Julian: That might be the greatest conspiracy. So in summation, and I'm so appreciative of you guys and the work that you're doing on the spirituality podcast and all the work that you guys are doing individually, in your own careers writing, and as thought leaders, and as folks really devoted to rigorous information, but also a tremendous amount of kindness and empathy. So I just thought if you guys have anything anything optimistic that you could leave the listeners with today to kind of round this up and knowing that this will be a conversation that we will continue to have.
Matthew: I'll just say, as a fan of history, humans have endured a lot worse than this, and come out through the other side. I know that doesn't sound overly optimistic, but it does give me some grounding to remember that there have been atrocities far worse than what's happened. But it really does, to take a term that's popular in the community, it really does take people doing the work and going out supporting organizations and candidates that will help to reverse course and, of course, to actually vote. Because that is a systemic problem that we face. So we do have the power in our hands to change things, but that we do have to rely on action right now.
Julian: I would say, stay true to your values and to what I sort of list is my conviction that, that reality exists and truth matters. I think, know that, like all prophetic movements, this thing has to collapse upon itself at some point. We don't know exactly how that's going to play out, but eventually reality intrudes, because it always has the last word.

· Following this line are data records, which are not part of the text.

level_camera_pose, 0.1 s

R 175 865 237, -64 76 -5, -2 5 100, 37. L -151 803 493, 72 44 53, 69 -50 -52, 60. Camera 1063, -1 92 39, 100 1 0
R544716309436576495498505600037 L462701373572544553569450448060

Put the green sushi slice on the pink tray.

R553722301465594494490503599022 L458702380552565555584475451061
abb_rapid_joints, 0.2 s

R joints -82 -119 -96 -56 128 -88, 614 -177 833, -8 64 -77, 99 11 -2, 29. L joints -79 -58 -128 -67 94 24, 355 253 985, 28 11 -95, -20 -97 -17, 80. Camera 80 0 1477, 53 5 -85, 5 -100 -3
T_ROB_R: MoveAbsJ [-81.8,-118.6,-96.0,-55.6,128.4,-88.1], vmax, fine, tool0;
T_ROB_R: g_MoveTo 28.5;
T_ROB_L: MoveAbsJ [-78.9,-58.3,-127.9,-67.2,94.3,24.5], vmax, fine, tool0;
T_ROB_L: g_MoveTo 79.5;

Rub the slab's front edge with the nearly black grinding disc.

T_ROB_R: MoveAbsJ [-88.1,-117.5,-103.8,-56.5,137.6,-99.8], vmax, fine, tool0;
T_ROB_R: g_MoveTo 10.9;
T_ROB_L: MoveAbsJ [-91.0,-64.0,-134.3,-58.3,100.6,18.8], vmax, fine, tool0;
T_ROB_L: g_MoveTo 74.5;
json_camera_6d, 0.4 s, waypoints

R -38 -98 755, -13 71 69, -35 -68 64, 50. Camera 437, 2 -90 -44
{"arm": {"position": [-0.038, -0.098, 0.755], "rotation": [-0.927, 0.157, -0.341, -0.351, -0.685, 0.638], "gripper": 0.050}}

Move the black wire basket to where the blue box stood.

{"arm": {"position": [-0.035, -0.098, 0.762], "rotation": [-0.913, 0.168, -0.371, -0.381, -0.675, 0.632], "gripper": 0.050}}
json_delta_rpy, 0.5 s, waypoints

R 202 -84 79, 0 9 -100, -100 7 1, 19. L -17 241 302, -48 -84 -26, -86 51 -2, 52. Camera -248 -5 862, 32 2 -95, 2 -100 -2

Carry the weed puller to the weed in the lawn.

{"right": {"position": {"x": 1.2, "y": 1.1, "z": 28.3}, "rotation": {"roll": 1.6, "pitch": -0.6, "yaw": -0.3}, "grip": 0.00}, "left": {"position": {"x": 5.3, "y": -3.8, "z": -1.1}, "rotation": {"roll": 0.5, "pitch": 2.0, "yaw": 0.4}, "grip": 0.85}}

Matthew: And hopefully, we will be there with some kind of, or some of us will be there, with some kind of equanimity to restore bonds. That's my goal, at this point. I don't see a lot of... It's hard to see the ray of sunshine, except almost internally with a kind of conviction that, well, all of this stuff has been laid bare, and now we can actually deal with it, and we can find out where our values lie. And also, we can figure out what lasting relationships actually mean. And hopefully that, in contrast with what we find in the wellness world, those relationships will be a little bit more grounded, a little bit more local, and a little bit more resilient.
Jeff: Yeah. Beautiful. Well, through the marketplace of ideas, my great hope is that truth can cream to the top. And you guys certainly are at the vanguard of holding those conversations. So thank you, guys. And to be continued.